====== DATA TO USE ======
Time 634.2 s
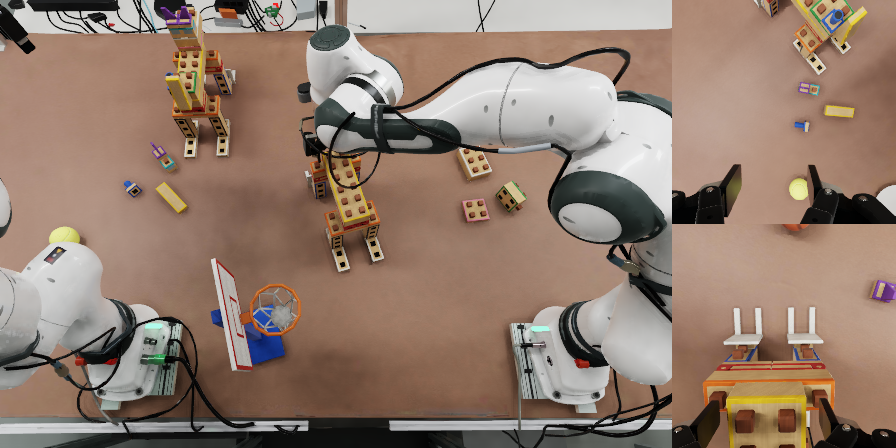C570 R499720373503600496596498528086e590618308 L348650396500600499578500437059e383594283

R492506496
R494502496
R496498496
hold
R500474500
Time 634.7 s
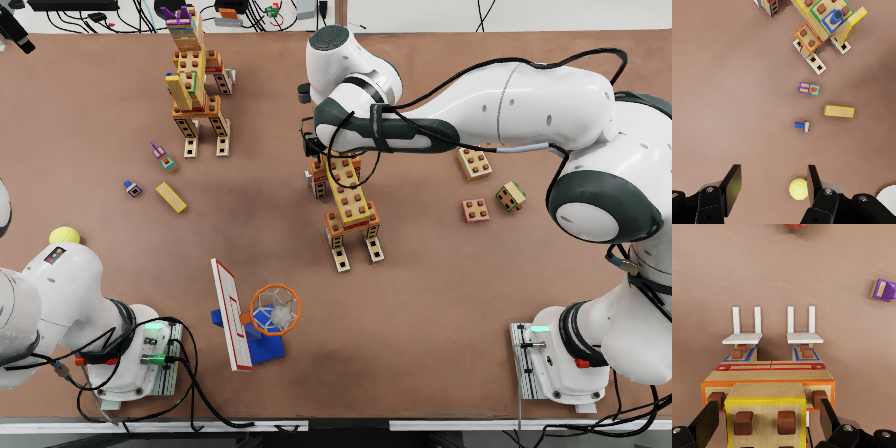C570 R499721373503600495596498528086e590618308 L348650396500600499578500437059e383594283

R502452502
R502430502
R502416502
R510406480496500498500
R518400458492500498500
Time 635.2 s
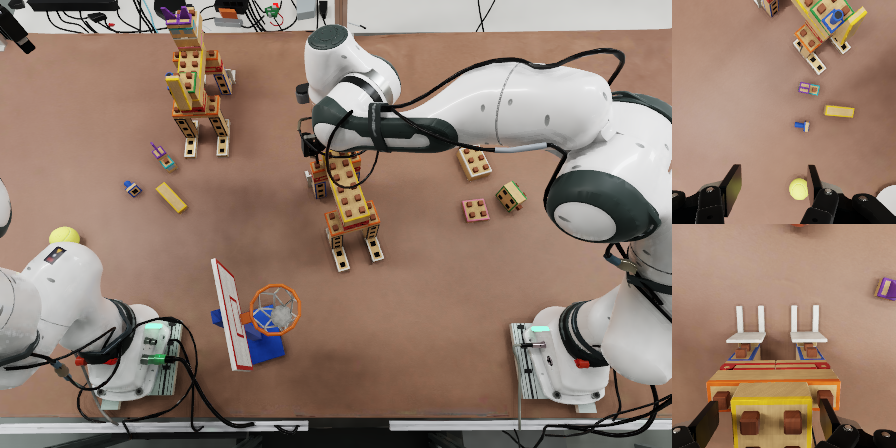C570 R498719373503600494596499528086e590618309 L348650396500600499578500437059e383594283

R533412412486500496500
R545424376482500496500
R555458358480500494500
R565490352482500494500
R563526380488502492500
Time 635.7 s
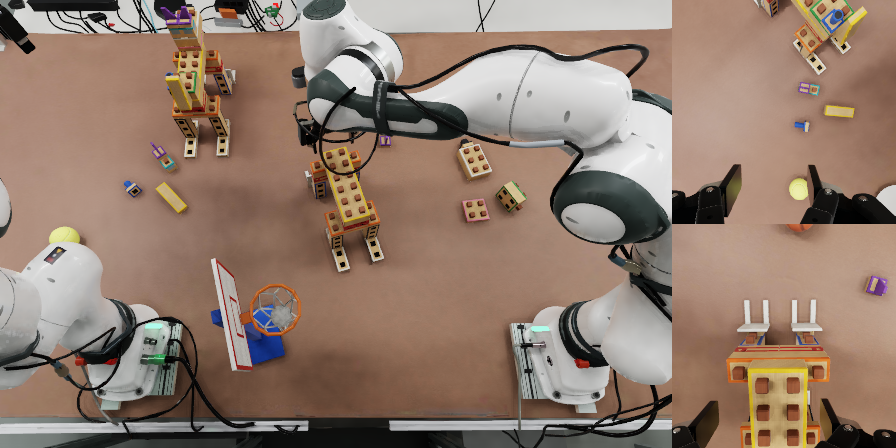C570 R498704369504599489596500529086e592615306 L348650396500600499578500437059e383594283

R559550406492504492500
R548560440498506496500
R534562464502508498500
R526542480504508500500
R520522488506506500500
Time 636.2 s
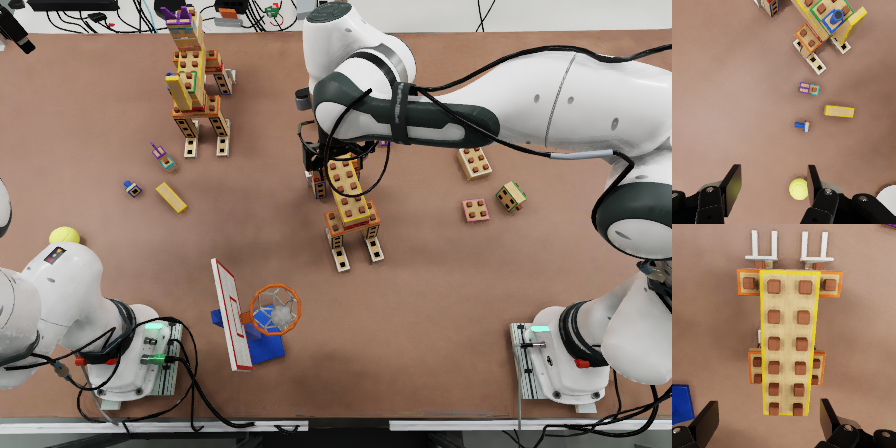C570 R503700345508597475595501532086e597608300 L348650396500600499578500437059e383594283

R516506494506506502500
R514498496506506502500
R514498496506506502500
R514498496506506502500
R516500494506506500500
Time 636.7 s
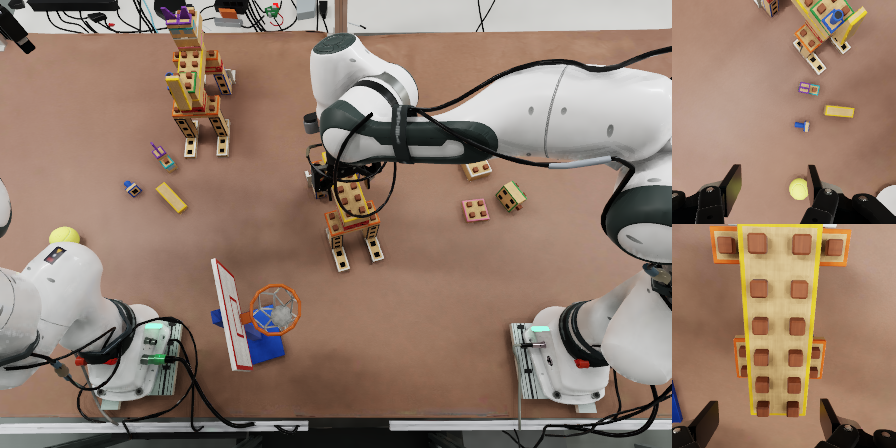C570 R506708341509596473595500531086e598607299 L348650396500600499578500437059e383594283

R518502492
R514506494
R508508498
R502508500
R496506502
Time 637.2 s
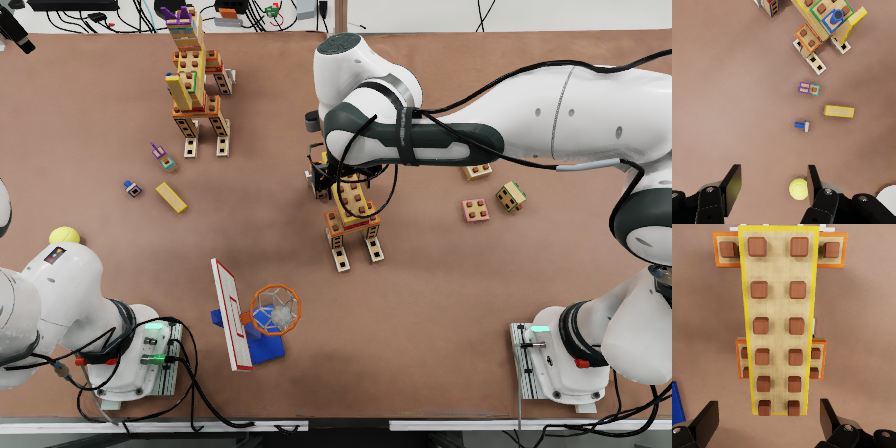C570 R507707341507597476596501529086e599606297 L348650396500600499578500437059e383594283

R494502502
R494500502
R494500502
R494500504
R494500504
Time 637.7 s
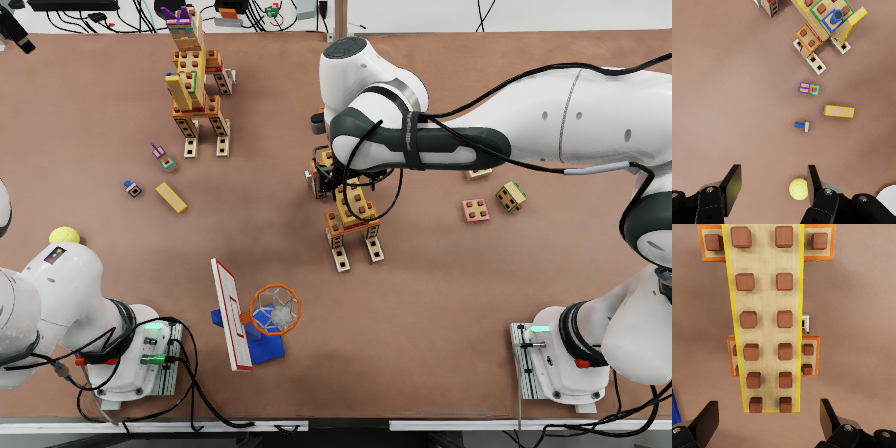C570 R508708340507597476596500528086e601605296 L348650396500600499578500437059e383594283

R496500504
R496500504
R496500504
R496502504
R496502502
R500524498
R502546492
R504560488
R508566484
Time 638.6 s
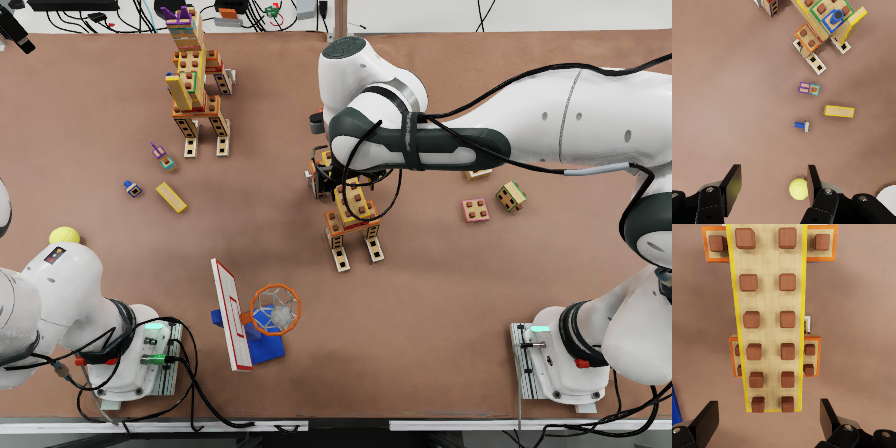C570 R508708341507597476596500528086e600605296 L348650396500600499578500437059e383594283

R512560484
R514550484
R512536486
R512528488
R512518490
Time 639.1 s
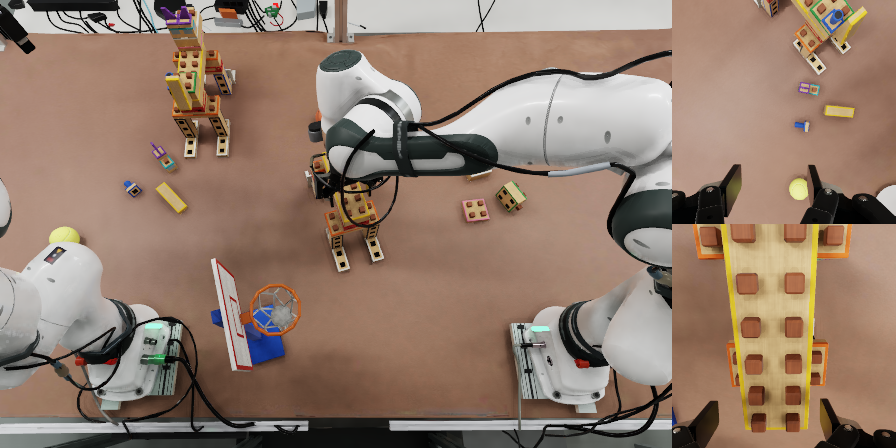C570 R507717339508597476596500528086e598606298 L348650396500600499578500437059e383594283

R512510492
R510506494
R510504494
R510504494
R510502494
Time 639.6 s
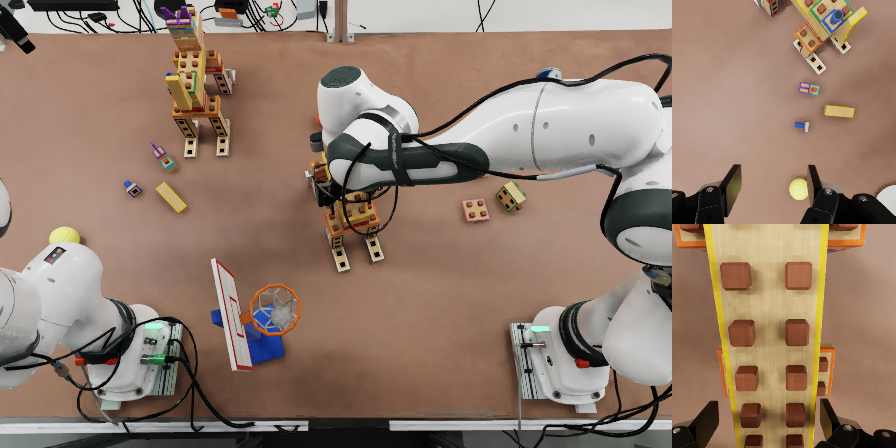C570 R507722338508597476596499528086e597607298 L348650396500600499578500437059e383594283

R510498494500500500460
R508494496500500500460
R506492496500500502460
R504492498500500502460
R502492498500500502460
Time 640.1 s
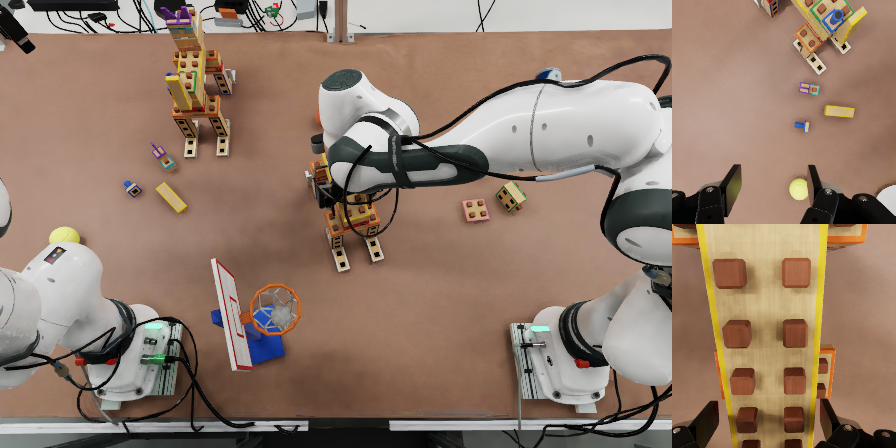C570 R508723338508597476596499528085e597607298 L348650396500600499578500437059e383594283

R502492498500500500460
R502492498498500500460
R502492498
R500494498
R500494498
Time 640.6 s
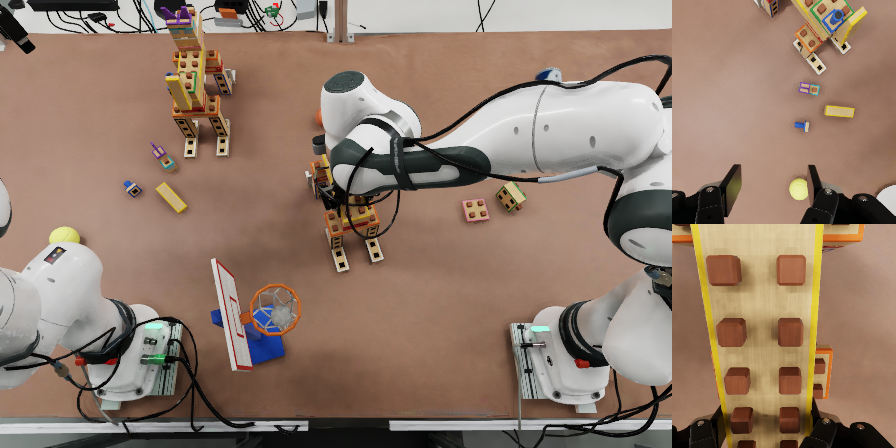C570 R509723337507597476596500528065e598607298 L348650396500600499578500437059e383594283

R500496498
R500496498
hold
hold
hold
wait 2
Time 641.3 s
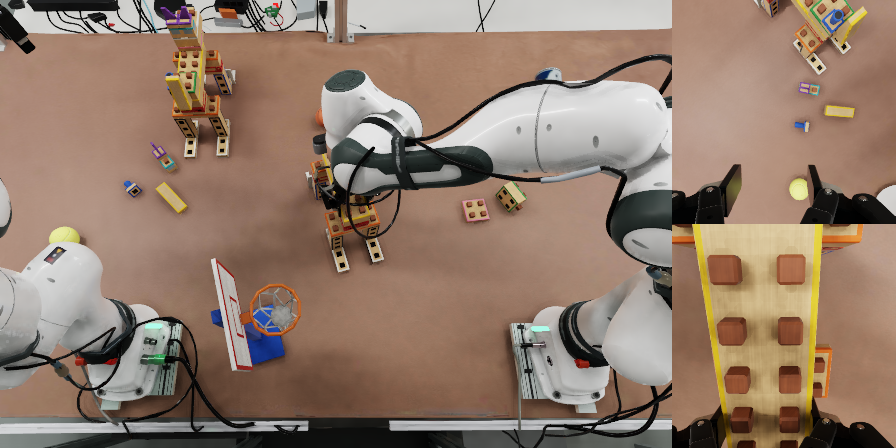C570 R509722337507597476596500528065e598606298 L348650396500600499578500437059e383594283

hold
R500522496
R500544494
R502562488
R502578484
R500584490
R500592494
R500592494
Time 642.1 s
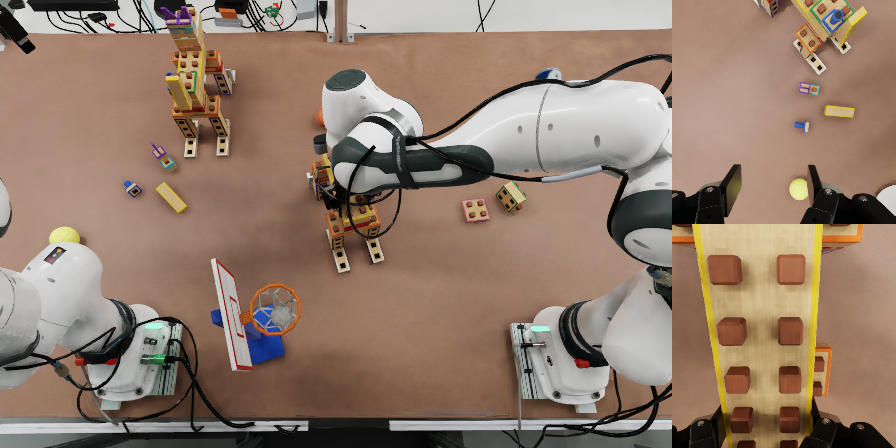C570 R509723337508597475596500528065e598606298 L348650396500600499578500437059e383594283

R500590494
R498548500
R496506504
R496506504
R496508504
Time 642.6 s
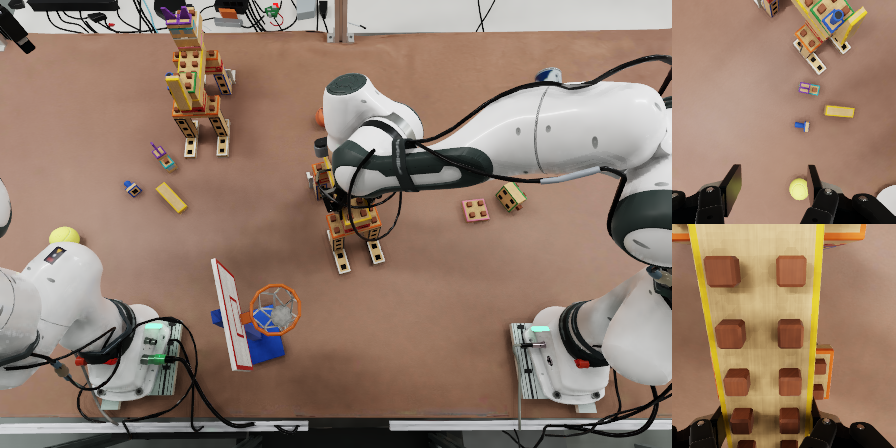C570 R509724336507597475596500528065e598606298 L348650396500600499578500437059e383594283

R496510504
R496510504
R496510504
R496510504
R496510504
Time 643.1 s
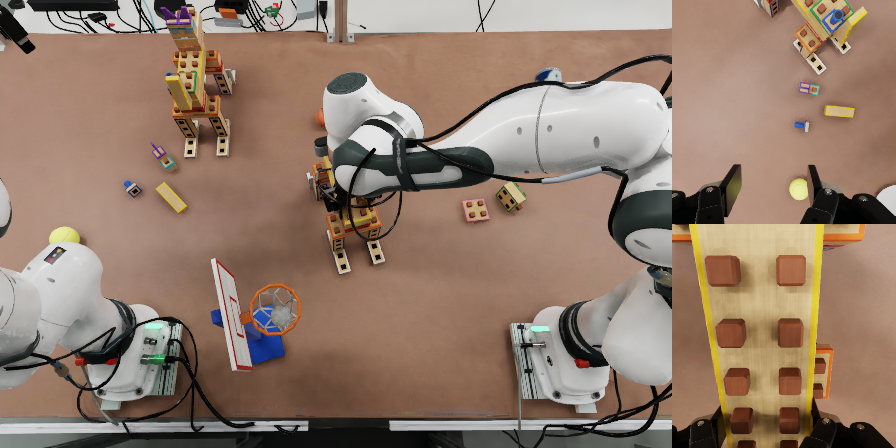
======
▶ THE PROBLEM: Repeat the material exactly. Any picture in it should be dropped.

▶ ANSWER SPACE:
Time 634.2 s
C570 R499720373503600496596498528086e590618308 L348650396500600499578500437059e383594283

R492506496
R494502496
R496498496
hold
R500474500
Time 634.7 s
C570 R499721373503600495596498528086e590618308 L348650396500600499578500437059e383594283

R502452502
R502430502
R502416502
R510406480496500498500
R518400458492500498500
Time 635.2 s
C570 R498719373503600494596499528086e590618309 L348650396500600499578500437059e383594283

R533412412486500496500
R545424376482500496500
R555458358480500494500
R565490352482500494500
R563526380488502492500
Time 635.7 s
C570 R498704369504599489596500529086e592615306 L348650396500600499578500437059e383594283

R559550406492504492500
R548560440498506496500
R534562464502508498500
R526542480504508500500
R520522488506506500500
Time 636.2 s
C570 R503700345508597475595501532086e597608300 L348650396500600499578500437059e383594283

R516506494506506502500
R514498496506506502500
R514498496506506502500
R514498496506506502500
R516500494506506500500
Time 636.7 s
C570 R506708341509596473595500531086e598607299 L348650396500600499578500437059e383594283

R518502492
R514506494
R508508498
R502508500
R496506502
Time 637.2 s
C570 R507707341507597476596501529086e599606297 L348650396500600499578500437059e383594283

R494502502
R494500502
R494500502
R494500504
R494500504
Time 637.7 s
C570 R508708340507597476596500528086e601605296 L348650396500600499578500437059e383594283

R496500504
R496500504
R496500504
R496502504
R496502502
R500524498
R502546492
R504560488
R508566484
Time 638.6 s
C570 R508708341507597476596500528086e600605296 L348650396500600499578500437059e383594283

R512560484
R514550484
R512536486
R512528488
R512518490
Time 639.1 s
C570 R507717339508597476596500528086e598606298 L348650396500600499578500437059e383594283

R512510492
R510506494
R510504494
R510504494
R510502494
Time 639.6 s
C570 R507722338508597476596499528086e597607298 L348650396500600499578500437059e383594283

R510498494500500500460
R508494496500500500460
R506492496500500502460
R504492498500500502460
R502492498500500502460
Time 640.1 s
C570 R508723338508597476596499528085e597607298 L348650396500600499578500437059e383594283

R502492498500500500460
R502492498498500500460
R502492498
R500494498
R500494498
Time 640.6 s
C570 R509723337507597476596500528065e598607298 L348650396500600499578500437059e383594283

R500496498
R500496498
hold
hold
hold
wait 2
Time 641.3 s
C570 R509722337507597476596500528065e598606298 L348650396500600499578500437059e383594283

hold
R500522496
R500544494
R502562488
R502578484
R500584490
R500592494
R500592494
Time 642.1 s
C570 R509723337508597475596500528065e598606298 L348650396500600499578500437059e383594283

R500590494
R498548500
R496506504
R496506504
R496508504
Time 642.6 s
C570 R509724336507597475596500528065e598606298 L348650396500600499578500437059e383594283

R496510504
R496510504
R496510504
R496510504
R496510504
Time 643.1 s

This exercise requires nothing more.